The article traces the history of the Law of the Sea Tribunal. The conflict between supporters of the Tribunal and the opponents (who view it as infringing on the legitimate territory of the International Court of Justice) is explained. The relatively limited role of universal international courts in the 20th century is described and it is argued that a possible model for the potential success or otherwise of the new Tribunal may be found in the European regional courts: the ECJ and the ECHR. Mark W. Janis is Professor of Law at the University of Connecticut. He may be contacted at 65 Elizabeth Street, Hartford, CN, USA.

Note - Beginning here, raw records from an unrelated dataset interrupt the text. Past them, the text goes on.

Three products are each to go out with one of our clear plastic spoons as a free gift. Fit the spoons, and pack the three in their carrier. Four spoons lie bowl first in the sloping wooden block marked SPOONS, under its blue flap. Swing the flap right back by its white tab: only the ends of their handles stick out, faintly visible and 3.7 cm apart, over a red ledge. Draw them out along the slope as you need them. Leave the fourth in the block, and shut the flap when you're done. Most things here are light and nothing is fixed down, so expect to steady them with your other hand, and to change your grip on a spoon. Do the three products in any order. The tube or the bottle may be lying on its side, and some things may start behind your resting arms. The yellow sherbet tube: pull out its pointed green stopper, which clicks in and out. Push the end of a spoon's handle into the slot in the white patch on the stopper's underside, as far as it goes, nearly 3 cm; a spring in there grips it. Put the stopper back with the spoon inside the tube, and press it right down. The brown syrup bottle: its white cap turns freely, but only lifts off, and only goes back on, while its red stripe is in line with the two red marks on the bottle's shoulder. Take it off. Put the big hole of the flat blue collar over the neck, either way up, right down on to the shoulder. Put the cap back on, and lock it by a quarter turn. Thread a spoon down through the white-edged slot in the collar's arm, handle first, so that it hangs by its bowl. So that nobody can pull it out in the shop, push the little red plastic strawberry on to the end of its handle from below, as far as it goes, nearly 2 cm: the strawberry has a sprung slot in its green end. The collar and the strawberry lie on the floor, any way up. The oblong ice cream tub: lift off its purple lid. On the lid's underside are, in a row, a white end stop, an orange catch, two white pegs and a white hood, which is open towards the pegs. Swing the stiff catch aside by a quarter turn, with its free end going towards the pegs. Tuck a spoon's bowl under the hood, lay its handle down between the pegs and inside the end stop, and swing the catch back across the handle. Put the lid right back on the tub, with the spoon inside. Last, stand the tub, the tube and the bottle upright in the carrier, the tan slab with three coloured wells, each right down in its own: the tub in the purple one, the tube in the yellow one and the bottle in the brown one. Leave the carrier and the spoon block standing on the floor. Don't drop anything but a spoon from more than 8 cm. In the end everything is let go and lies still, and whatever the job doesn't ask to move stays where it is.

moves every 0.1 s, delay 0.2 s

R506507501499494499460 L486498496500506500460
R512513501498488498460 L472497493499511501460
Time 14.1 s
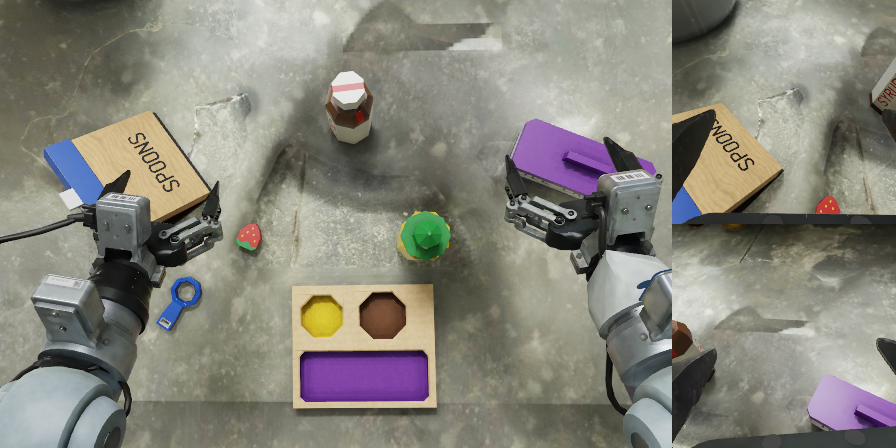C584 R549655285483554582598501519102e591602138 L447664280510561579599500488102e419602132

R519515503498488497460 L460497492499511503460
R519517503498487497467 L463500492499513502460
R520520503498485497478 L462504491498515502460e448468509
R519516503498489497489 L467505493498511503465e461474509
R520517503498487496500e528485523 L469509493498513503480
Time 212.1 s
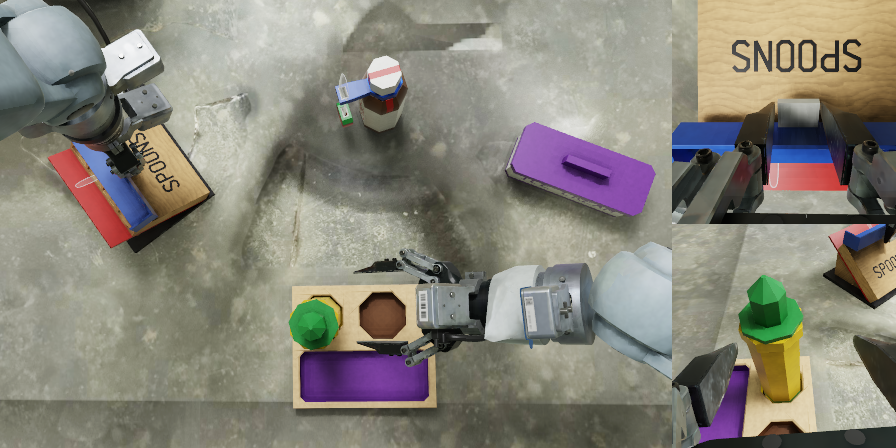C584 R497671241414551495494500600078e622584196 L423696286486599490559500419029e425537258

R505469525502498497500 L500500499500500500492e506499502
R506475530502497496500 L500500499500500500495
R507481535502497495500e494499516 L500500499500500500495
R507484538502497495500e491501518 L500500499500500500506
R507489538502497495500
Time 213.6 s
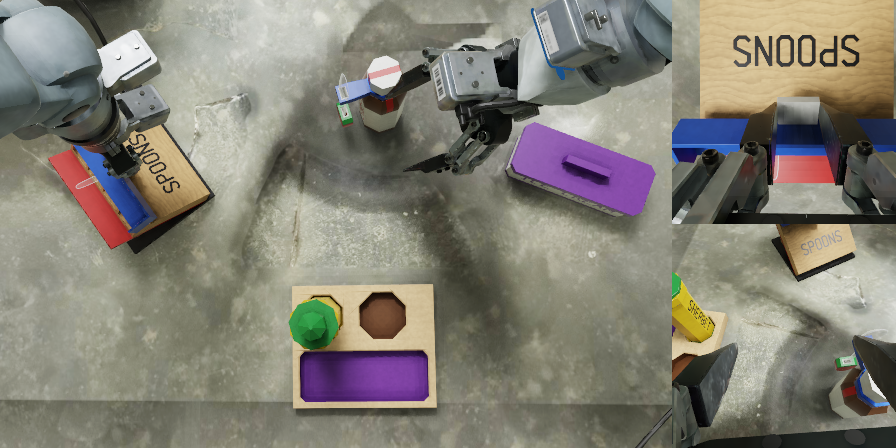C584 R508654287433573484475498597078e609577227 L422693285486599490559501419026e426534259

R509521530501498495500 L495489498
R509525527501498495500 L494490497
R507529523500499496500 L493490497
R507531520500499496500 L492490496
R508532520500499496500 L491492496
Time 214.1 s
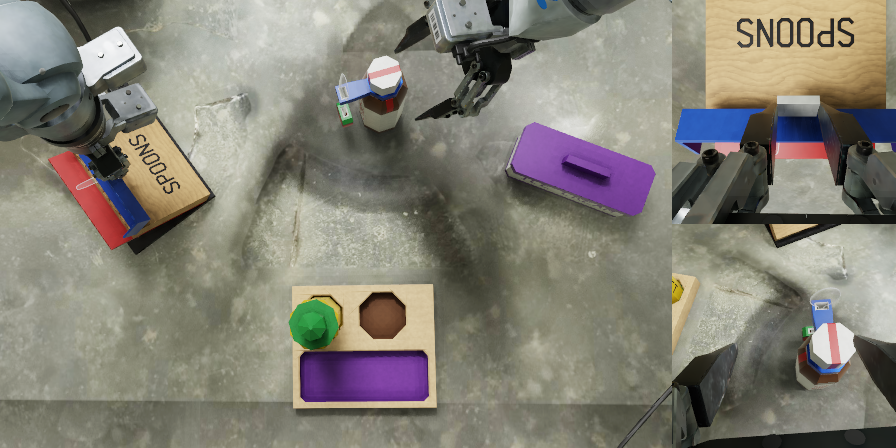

International law has long known the difference between universal and regional international courts. At the turn of the last century, for example, there were established both the universal Permanent Court of Arbitration (the PCA) and the regional Central American Court of Justice. Nowadays, of course, the International Court of Justice (the ICJ) is universal, and there are a variety of important regional courts, including the European Court of Justice (the ECJ) and the European Court of Human Rights (the ECHR). These European courts are specialized in that their competences refer only to a limited subject matter, ie the interpretation and application of specific international agreements. Less noticed perhaps than the distinction between universal and regional international courts is the difference between specialized and general universal international courts, ie the distinction between international courts open to all States but limited in subject matter jurisdiction and universal courts like the ICJ which are not so limited. A specialized universal international court that raises some interesting questions about the utility of such tribunals is the International Tribunal for the Law of the Sea (the Tribunal) which is to be established if and when the 1982 United Nations Convention on the Law of the Sea (LOS Convention) comes into force.’ The Tribunal, along with the ICJ and ad hoc arbitral tribunals, is meant to be available to specially consenting States parties to the Convention as ‘a means for the settlement of disputes concerning the interpretation or application’ of the LOS Convention.’ This article surveys the Tribunal and the ICJ and, drawing upon the experience of the two European specialized international courts, assesses the prospective utility of specialized as opposed to general universal international courts.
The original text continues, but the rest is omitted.